Offene Homosexualität ist nicht selbstverständlich: Rund sechs Prozent der in der Studie Befragten waren "hidden homosexuals".

Foto: Andreea Alexandru, AP

München – Die Technische Universität München (TUM) hat 12.354 Männer im Alter von 45 Jahren eingeladen, um über deren Sexualleben zu sprechen. Die nun im Fachjournal "Sexual Medicine" präsentierten Ergebnisse machen einige Widersprüchlichkeiten erstmals statistisch fassbar: So zeigte sich etwa, dass rund zehn Prozent der homosexuellen Männer zum Zeitpunkt der Befragung in den letzten drei Monaten Sex mit einer Frau hatten. Rund sechs Prozent waren "hidden homosexuals", die sich selbst als homosexuell sahen, Sex aber nur mit Frauen hatten und häufig verheiratet waren.

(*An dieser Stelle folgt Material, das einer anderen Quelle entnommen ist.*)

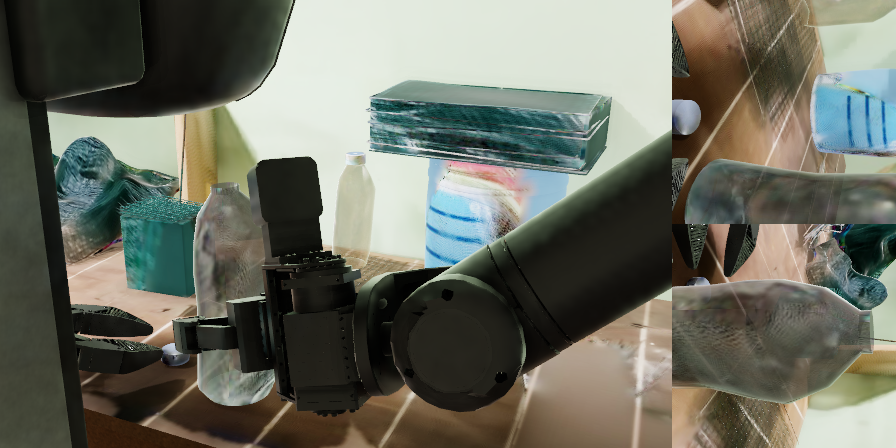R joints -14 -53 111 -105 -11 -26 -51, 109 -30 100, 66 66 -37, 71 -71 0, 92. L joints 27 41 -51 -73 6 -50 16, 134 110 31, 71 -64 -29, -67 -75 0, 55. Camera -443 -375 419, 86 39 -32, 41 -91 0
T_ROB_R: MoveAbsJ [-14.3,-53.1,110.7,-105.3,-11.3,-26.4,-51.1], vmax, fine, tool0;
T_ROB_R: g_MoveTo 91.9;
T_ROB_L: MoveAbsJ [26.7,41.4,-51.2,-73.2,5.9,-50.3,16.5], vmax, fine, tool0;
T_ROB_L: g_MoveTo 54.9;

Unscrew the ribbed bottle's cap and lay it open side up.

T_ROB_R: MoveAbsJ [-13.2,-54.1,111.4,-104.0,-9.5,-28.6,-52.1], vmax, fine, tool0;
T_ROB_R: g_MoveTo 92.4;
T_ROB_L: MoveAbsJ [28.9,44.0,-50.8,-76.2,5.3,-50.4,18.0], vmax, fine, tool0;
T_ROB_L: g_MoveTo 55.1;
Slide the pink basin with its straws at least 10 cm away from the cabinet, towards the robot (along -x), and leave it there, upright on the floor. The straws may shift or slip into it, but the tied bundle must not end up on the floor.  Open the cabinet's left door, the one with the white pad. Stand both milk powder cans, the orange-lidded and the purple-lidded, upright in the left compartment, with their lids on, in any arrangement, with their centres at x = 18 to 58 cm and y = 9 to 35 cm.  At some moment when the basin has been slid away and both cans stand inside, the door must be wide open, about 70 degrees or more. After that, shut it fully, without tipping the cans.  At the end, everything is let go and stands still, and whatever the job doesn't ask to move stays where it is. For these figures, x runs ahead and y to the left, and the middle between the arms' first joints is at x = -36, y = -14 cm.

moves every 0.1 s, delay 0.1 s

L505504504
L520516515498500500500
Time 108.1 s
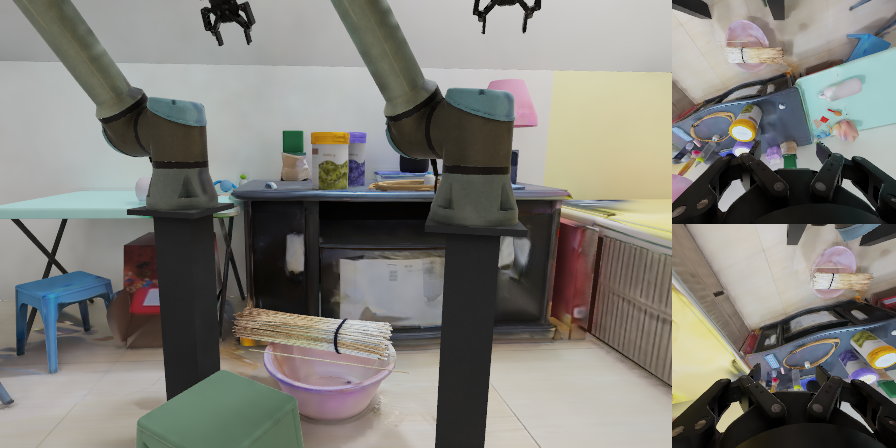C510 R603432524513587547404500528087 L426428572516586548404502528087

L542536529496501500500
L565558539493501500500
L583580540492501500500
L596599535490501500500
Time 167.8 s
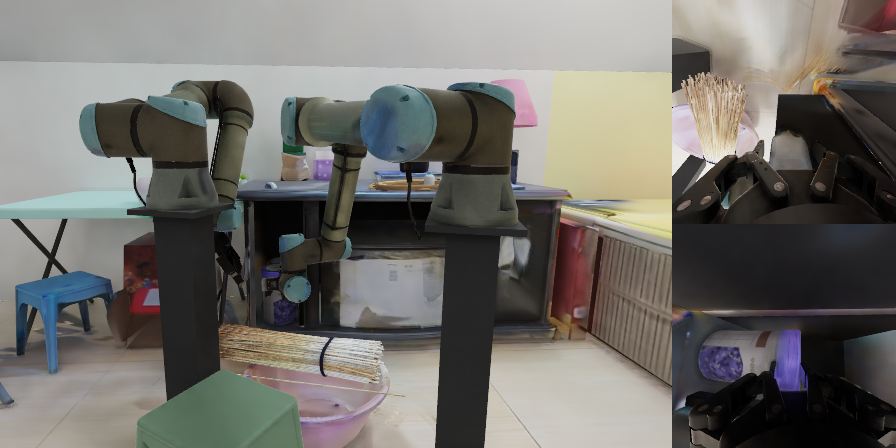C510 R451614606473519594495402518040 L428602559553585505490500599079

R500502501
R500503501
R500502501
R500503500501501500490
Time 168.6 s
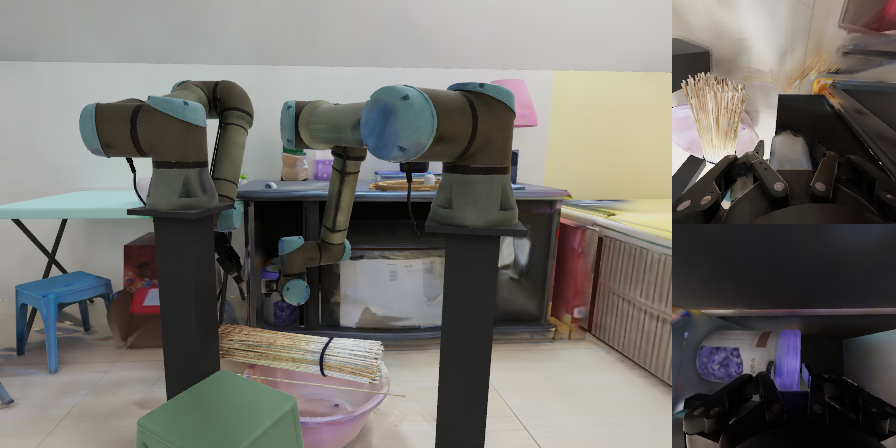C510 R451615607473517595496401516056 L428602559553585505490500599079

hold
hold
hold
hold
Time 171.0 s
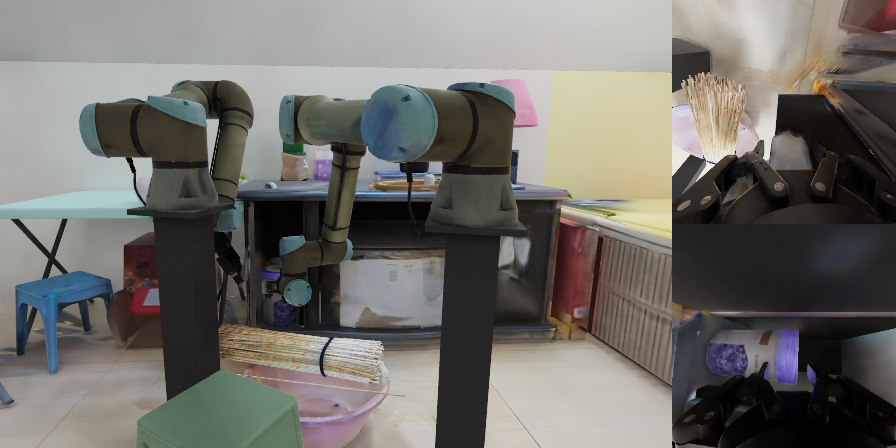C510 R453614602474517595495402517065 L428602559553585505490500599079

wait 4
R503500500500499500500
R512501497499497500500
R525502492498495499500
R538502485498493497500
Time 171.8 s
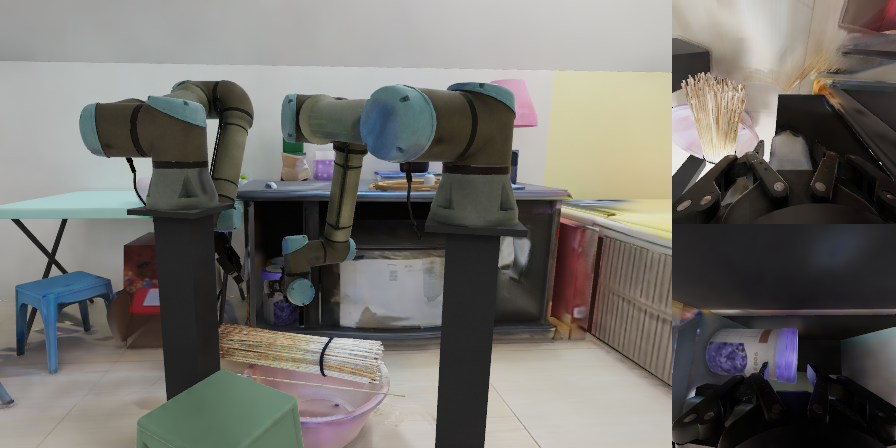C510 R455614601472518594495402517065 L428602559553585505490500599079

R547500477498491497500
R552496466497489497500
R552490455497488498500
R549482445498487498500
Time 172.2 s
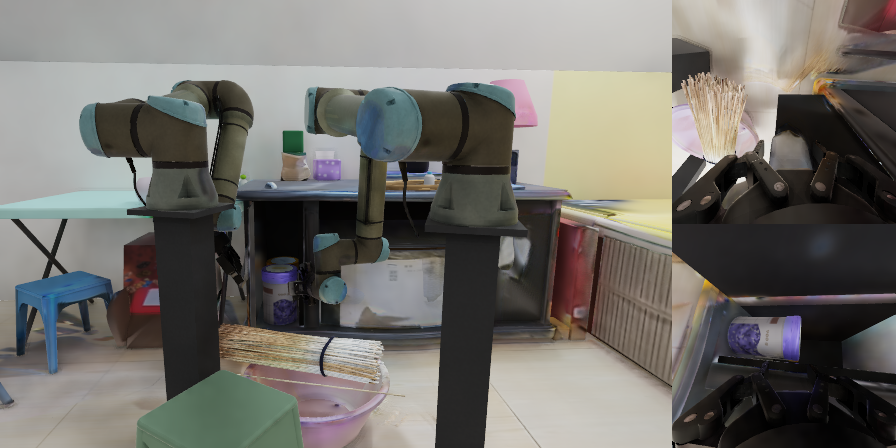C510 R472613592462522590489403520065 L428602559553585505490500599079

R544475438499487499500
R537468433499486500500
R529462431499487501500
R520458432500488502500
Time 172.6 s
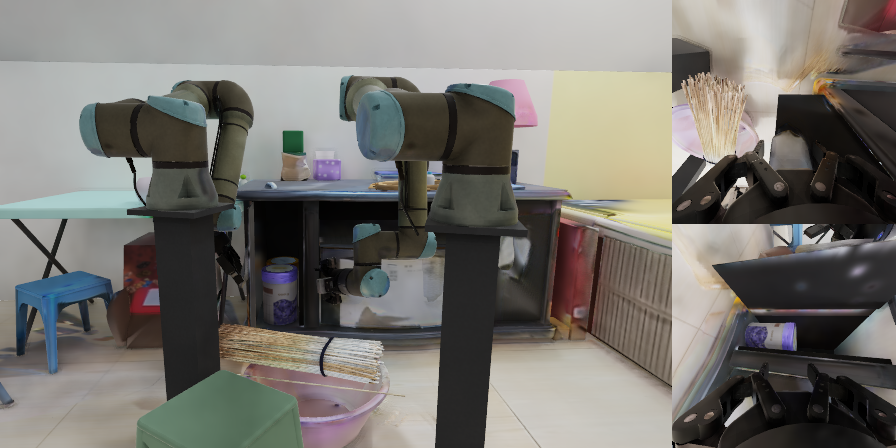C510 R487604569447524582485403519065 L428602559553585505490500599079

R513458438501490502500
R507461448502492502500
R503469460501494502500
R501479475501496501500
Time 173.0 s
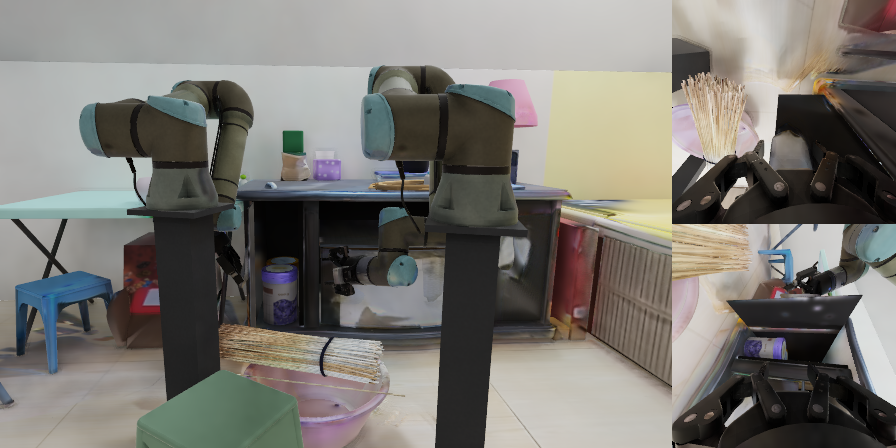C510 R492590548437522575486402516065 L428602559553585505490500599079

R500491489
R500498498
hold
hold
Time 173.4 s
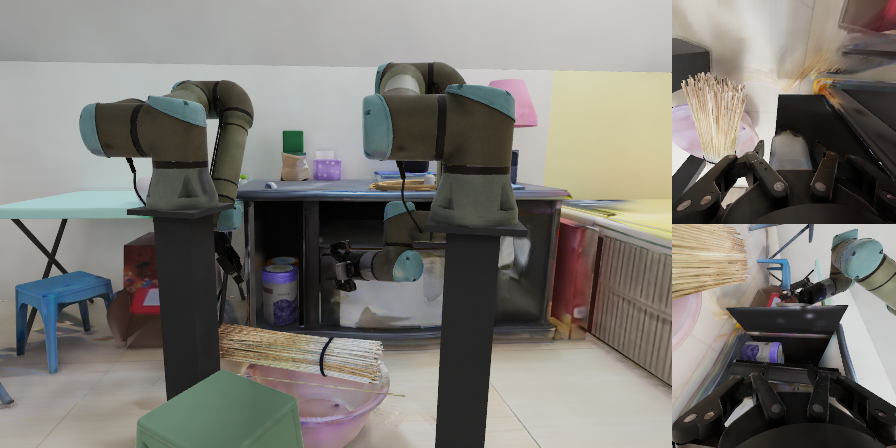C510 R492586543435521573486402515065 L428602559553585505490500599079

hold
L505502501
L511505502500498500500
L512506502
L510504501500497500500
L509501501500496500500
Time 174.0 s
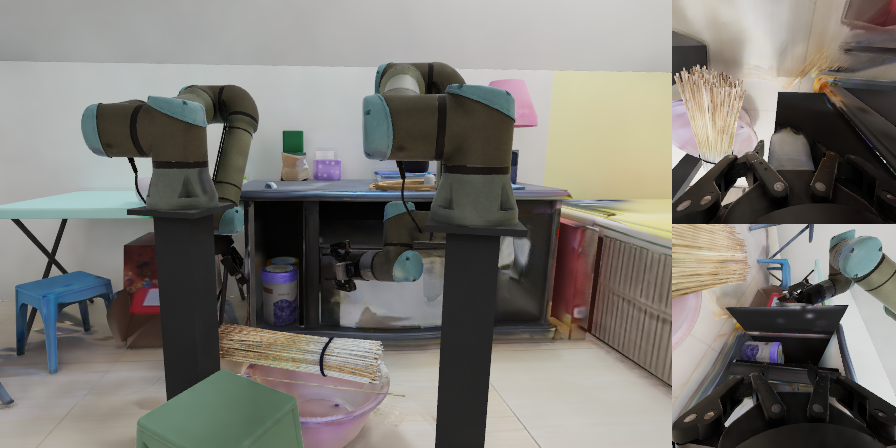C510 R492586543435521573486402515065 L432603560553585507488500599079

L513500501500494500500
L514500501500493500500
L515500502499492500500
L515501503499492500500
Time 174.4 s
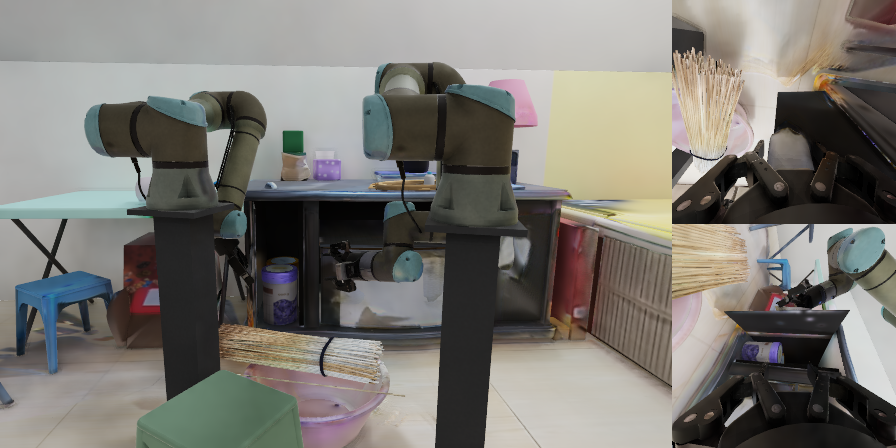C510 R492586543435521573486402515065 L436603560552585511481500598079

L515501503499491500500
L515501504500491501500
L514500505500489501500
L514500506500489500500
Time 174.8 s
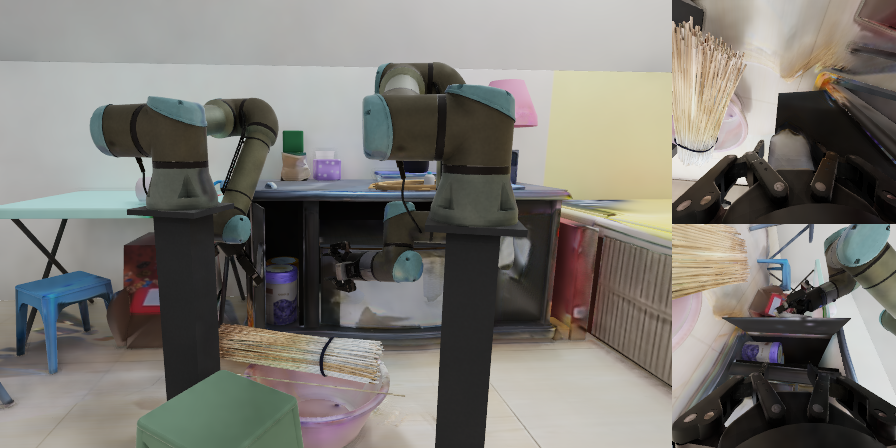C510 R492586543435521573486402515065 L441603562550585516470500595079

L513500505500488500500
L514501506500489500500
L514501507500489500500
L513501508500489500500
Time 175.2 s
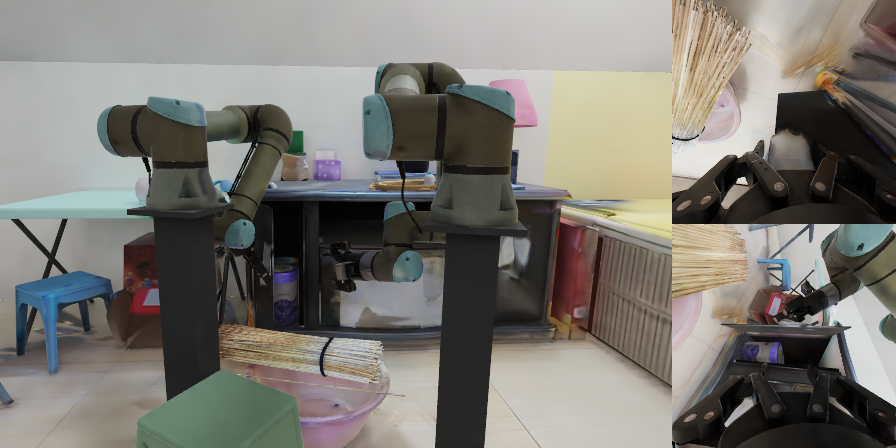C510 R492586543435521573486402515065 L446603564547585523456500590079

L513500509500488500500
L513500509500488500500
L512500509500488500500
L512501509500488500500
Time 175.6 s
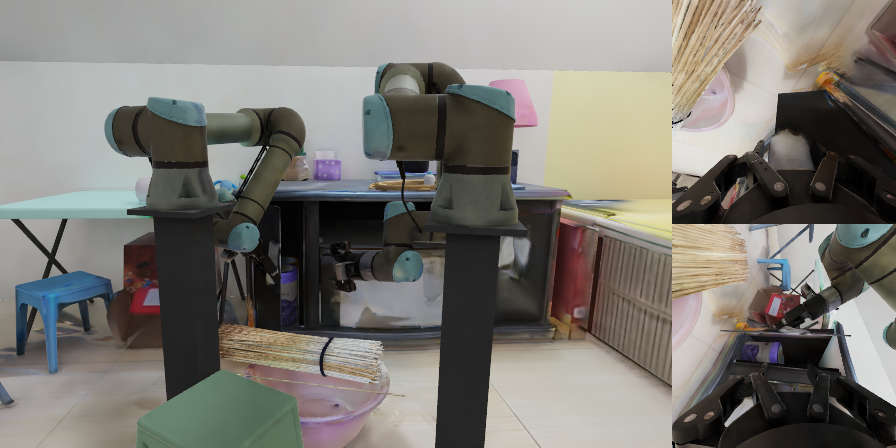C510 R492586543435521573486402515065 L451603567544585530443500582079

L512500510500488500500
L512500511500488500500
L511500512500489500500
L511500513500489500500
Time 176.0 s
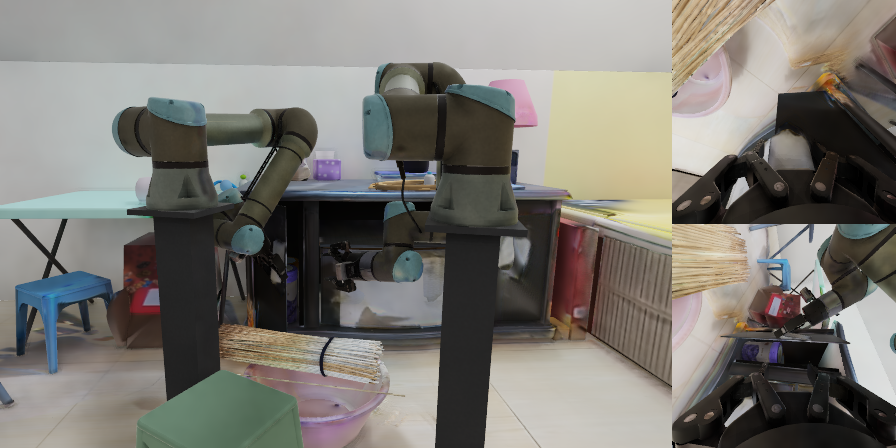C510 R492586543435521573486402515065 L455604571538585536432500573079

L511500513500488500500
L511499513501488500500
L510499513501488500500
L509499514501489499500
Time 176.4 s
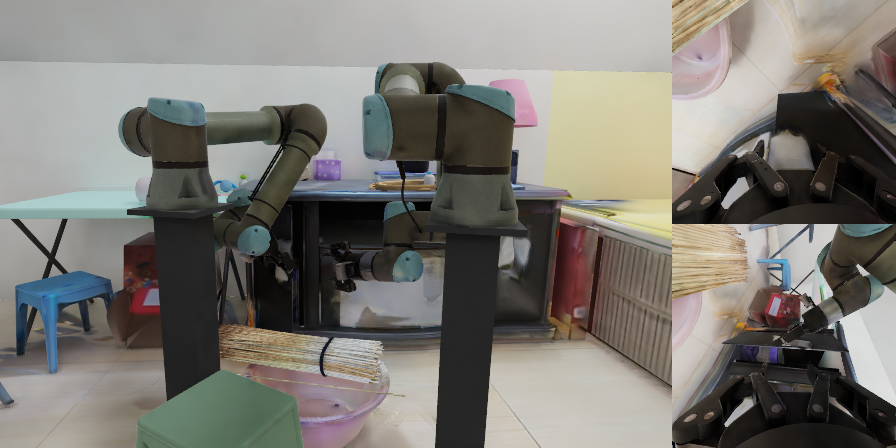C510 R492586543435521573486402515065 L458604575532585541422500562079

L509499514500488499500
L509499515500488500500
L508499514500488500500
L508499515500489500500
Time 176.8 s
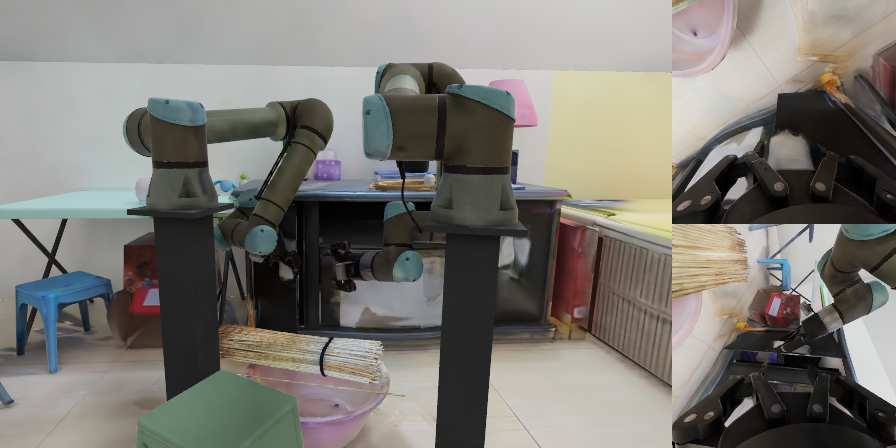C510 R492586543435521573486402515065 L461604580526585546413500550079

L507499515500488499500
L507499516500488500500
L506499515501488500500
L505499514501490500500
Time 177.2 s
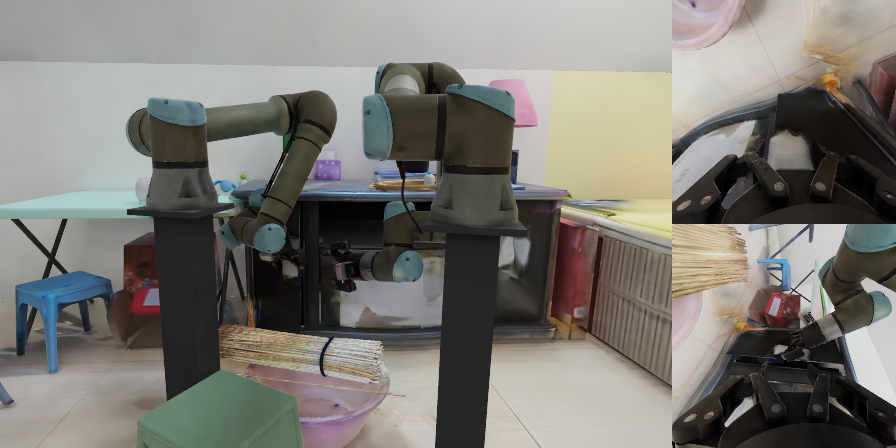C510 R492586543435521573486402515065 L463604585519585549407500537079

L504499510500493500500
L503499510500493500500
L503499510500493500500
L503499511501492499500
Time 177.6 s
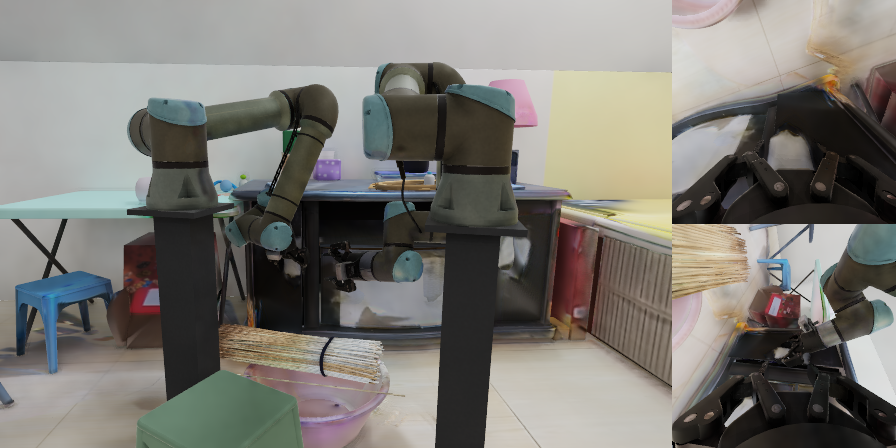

Für ihre Studie befragte ein Team um Kathleen Herkommer von der Klinik für Urologie am TUM Universitätsklinikum über zwei Jahre hinweg 45-jährige Männer in Düsseldorf, Hannover, Heidelberg und München unter anderem über ihre erste sexuelle Erfahrung, ihre sexuelle Orientierung, die Anzahl ihrer Partnerinnen und Partner und ihre sexuellen Praktiken. Von den Befragten gaben 95,1 Prozent an, heterosexuell zu sein, 3,8 Prozent waren nach eigenen Angaben homosexuell und 1,1 Prozent bisexuell. Unabhängig von ihrer sexuellen Orientierung machten die Männer ihre ersten sexuellen Erfahrungen im Alter von etwa 18 Jahren – mit Frauen.

Findungsphase bis 20

Erst im Durchschnitt zwei Jahre später hatten einige auch sexuelle Kontakte zu Männern und auch das unabhängig von ihrer in der Studie angegebenen Orientierung. Herkommer erklärt das so: "Es handelt sich dabei wohl um eine Findungsphase, in der sexuell Unterschiedliches ausprobiert wird."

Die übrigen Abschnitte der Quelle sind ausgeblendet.